Le papa était sorti et appelait, de sa grosse voix, Myrtille. Rien ! Pas même un miaulement ! Le papa rentra tout penaud.

Il regarda sa fille et pour combler le vide qui s’installait, il lui dit:

– Tu sais, ma chérie, les chats sont comme ça. Ils profitent du temps qui passe en ne changeant rien de leurs habitudes. Et puis, un jour, ils sont étourdis et un rien les pousse à l’aventure. Parfois même, les chats qui vivent près de la nature, s’ils sont en grande souffrance, s’ils sont malades par exemple, ils s’en vont en silence et disparaissent sans rien dire pour ne pas faire de peine aux humains…

Myrtha s’effondra.

– Merci papa ! Ce que tu me dis-là est tellement réconfortant ! Tellement sensible et tellement… tellement… Tu es le roi des papas stupides et cruels !

Myrtha s’enfuit en sanglots et monta dans sa chambre.

Papa était triste mais il avait raison.

Cher Petit Papa Noël

Calendrier de l’Avent : conte du 6 décembrel

Il était une fois un petit enfant qui croyait au pouvoir extraordinaire du père Noël. Cet enfant c’était moi, Kurt. Tout petit, je pensais que le simple fait de rêver à un jouet suffisait pour le créer. J’étais super étonné que chaque année quand je pensais à un cadeau de Noël, c’est exactement ce que je recevais au pied de mon sapin.

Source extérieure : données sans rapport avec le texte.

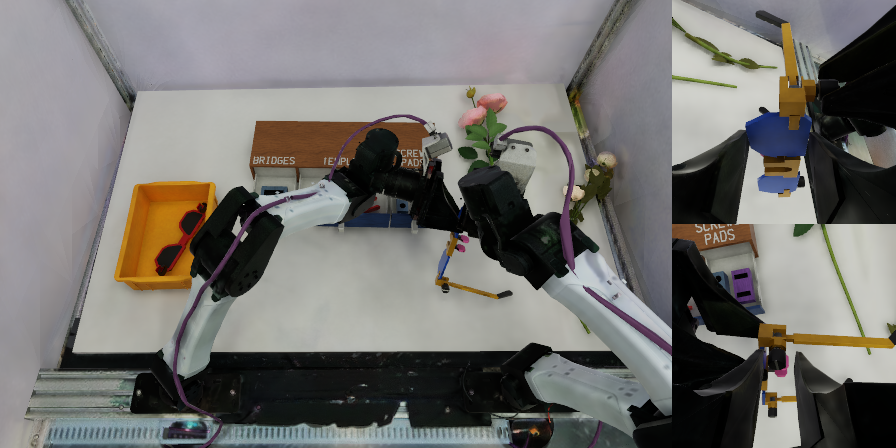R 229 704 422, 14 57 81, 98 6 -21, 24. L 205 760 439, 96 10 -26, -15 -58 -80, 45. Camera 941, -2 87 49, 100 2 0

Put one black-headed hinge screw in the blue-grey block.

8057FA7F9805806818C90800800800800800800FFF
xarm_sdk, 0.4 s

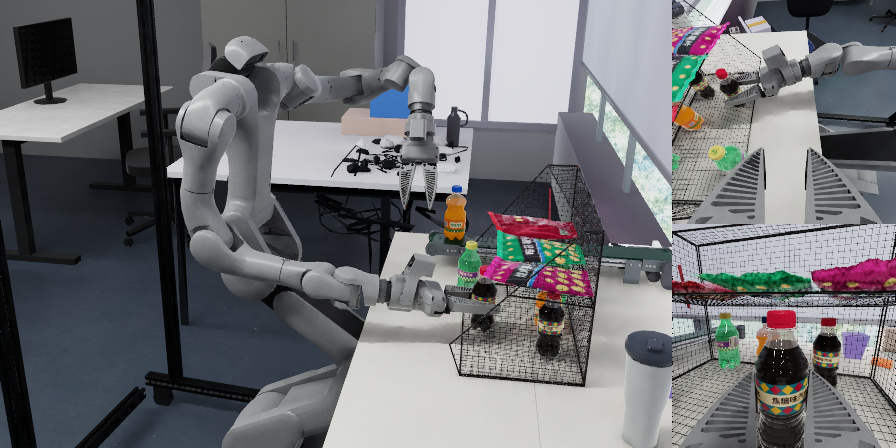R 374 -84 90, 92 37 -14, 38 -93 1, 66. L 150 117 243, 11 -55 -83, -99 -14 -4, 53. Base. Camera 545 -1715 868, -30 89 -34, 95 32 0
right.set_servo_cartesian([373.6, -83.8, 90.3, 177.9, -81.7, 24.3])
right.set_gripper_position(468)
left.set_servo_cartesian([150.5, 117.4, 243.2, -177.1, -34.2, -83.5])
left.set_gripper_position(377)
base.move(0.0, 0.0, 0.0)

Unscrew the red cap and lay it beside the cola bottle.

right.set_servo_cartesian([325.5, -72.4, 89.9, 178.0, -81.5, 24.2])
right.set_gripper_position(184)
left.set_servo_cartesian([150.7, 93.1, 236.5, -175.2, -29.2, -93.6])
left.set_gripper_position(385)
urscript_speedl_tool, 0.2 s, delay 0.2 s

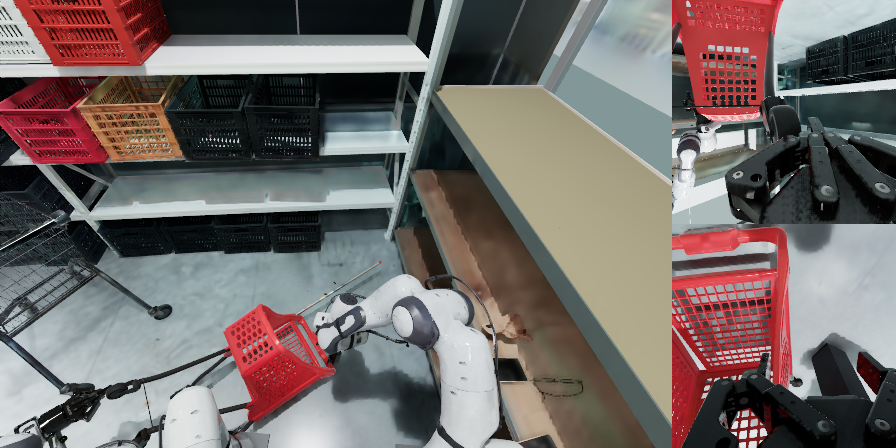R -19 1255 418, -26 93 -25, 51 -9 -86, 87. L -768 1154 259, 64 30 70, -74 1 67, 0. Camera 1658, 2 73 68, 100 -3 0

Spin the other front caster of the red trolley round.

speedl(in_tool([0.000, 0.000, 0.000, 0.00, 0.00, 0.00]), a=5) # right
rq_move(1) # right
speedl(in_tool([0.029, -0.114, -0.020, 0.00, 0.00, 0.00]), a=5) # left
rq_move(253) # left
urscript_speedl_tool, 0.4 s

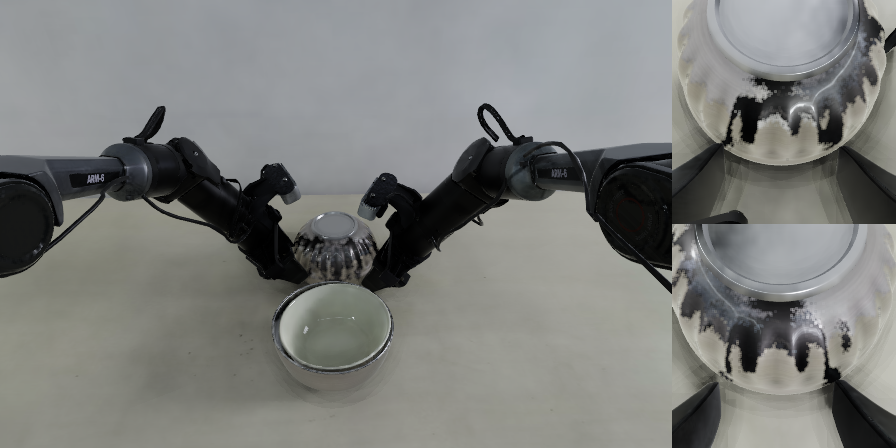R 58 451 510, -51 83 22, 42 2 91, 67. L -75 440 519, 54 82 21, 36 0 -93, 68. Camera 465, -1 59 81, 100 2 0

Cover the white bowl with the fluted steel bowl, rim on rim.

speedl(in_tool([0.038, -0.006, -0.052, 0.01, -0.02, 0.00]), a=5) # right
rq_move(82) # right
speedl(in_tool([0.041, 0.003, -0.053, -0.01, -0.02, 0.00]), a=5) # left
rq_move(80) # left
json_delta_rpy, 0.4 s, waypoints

Le simple fait d’imaginer une voiture rouge permettait de la fabriquer et un de tes amis, cher Père Noel, me l’apportait.

Très jeune, on m’a parlé de Léonard de Vinci. Il avait regardé un oiseau et il avait pensé soudain à l’avion et au parachute. Il en avait fait aussitôt des dessins pour les faire exister.

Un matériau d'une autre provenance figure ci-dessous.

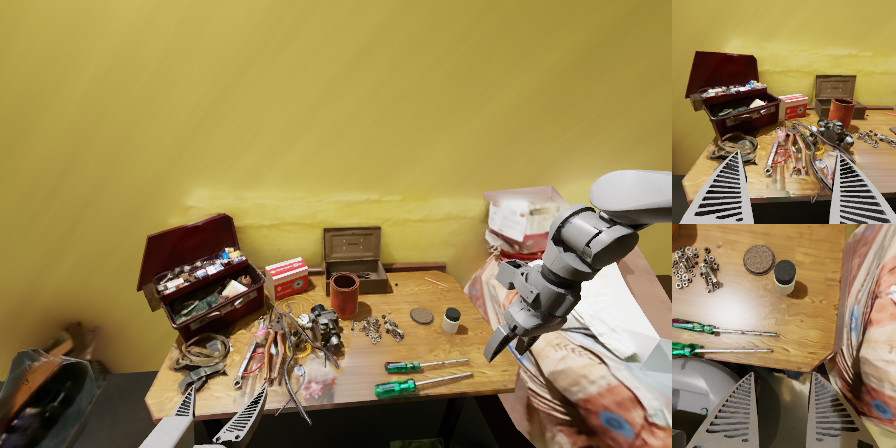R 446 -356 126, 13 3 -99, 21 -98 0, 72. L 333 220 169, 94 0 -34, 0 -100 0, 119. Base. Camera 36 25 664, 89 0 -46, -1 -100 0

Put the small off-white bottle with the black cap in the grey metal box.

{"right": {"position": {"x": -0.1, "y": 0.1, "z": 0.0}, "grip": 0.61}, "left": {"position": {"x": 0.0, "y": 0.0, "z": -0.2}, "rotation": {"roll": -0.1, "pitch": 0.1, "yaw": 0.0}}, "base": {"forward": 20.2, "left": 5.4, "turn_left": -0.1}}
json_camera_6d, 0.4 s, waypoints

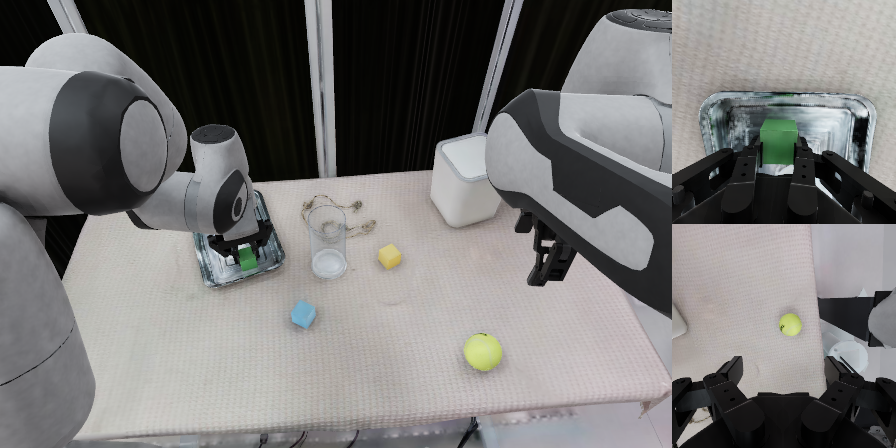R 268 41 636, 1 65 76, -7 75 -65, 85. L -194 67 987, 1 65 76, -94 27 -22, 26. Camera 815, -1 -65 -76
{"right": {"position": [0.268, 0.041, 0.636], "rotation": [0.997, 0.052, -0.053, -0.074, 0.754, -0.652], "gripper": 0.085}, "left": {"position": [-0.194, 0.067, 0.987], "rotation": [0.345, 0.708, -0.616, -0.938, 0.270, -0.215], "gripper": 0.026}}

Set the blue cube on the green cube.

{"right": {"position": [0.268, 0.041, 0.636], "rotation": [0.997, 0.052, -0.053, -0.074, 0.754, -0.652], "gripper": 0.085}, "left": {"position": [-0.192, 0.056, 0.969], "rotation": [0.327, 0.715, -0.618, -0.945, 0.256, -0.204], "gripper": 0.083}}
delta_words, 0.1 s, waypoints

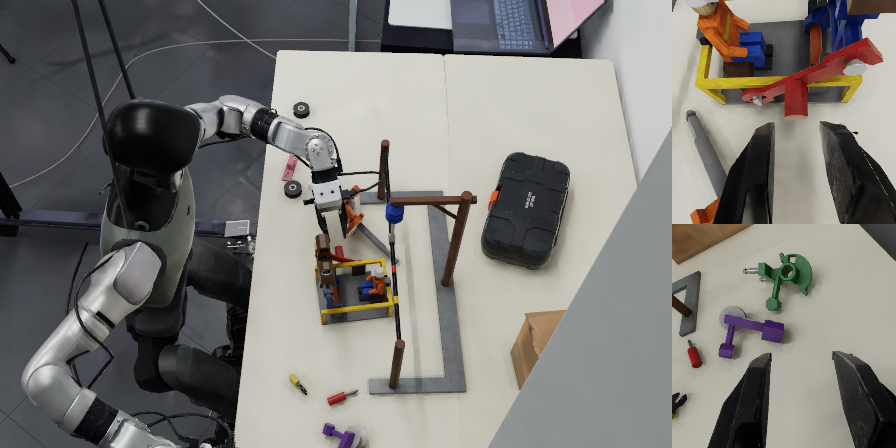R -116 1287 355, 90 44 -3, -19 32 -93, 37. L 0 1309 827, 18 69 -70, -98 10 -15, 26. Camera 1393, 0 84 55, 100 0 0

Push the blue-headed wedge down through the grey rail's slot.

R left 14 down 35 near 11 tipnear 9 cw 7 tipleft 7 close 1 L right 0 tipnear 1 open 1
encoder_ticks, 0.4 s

Cette croyance m’a conduit un peu plus tard à penser à l’origine de notre univers. N’y aurait-il pas un immense être humain qui aurait pensé à un univers en évolution et dont la pensée se serait mise en œuvre pour faire exister l’univers dans lequel nous sommes ?

Je sais bien, petit papa Noël, que nous les humains, nous n’en sommes pas encore là, mais ce serait super sympa si tu pouvais m’éclairer et me dire qui c’est ce mec qui a lancé l’évolution de notre univers sans se méfier de l’être humain, ce personnage cupide et masochiste qui va tout détruire. Toi, tu connais certainement ce personnage… Tu peux aussi le rencontrer certainement… Peux-tu lui dire qu’il a intérêt à modifier sa pensée créatrice et inventer un être humain vraiment humain, vraiment généreux et vraiment réaliste ?

Merci d’avance

Kurt

La curieuse

Calendrier de l’Avent : conte du 7 décembre

Il était une fois une petite fille curieuse qui voulait profiter de l’absence de ses parents pour visiter ce grenier que personne n’acceptait de lui faire découvrir.

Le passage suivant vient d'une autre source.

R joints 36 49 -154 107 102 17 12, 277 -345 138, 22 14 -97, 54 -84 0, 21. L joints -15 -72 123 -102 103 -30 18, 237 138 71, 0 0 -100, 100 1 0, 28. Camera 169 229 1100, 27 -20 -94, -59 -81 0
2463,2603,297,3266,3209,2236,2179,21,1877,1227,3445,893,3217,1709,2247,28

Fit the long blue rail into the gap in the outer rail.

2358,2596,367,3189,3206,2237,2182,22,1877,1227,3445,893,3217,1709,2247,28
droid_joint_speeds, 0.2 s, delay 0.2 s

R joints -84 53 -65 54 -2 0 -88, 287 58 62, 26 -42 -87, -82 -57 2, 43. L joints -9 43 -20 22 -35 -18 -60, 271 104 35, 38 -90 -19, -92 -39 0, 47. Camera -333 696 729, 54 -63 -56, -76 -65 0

Samira, c’était son nom, regarda par la fenêtre pour vérifier que les membres de sa famille dormaient bien là-bas, à l’ombre du grand platane. Puis elle entreprit d’ouvrir la porte de l’étage supérieur et de gravir marche après marche le plus doucement possible pour éviter que n’explosent les craquements du vieux bois.

C’était un grand grenier où les toiles d’araignées disputaient l’espace à des montagnes de cartons, de valises et de coffres en tout genre. Elle décida d’ouvrir une vieille malle qui n’était pas trop envahie de poussière et de saleté. Le couvercle résista bien un peu. On avait dû lui confier la garde de nombreux secrets. Elle découvrit des boites en carton. Et la première qu’elle ouvrit contenait des photos en noir et blanc avec des bords dentelés.

Sur l’une des photos, une jolie dame tenait la main d’un petit garçon en short. Ils regardaient avec intérêt le marché du village. De vieilles personnes assises et habillées de noir vendaient des poulets, des canards, des lapins, des pintades et des dindons solidement amarrés entre eux. Sur la photo suivante, elle reconnut le même garçon, mais il avait grandi. Il parlait à une fille de son âge, en robe blanche. Ils étaient assis au bord d’une rivière. Samira parcourut le paquet à toute vitesse à la recherche de la photo qu’elle venait d’imaginer. Elle la découvrit avec le même plaisir que si c’était un trésor. Le garçon et la fille qui  se regardaient amoureusement étaient en habits de mariés.

Il ne lui fallut pas deux secondes pour réaliser qu’ils étaient ses grands-parents. Elle ne les avait jamais vus. Elle avait entendu dire qu’à la suite d’une brouille… Mais elle sut à cet instant ce qu’elle allait demander au Père Noël et ce que ses parents allaient être bien obligés de lui accorder.

Le petit troupeau

Calendrier de l’Avent : conte du 8 décembre

Il était une fois un petit troupeau de moutons blancs et laineux, qui vivaient heureux car pour vivre heureux il ne faut pas être nombreux. Et, on le sait depuis Rabelais, pour vivre heureux il faut aussi être discrets. Donc ces moutons vivaient selon la tradition : quand la vieille brebis partait à droite tout le monde la rejoignait et si elle tournait à gauche tous les moutons la suivaient. On ne pensait même pas à l’accuser de despotisme ou d’autoritarisme. C’était ainsi et c’était bien.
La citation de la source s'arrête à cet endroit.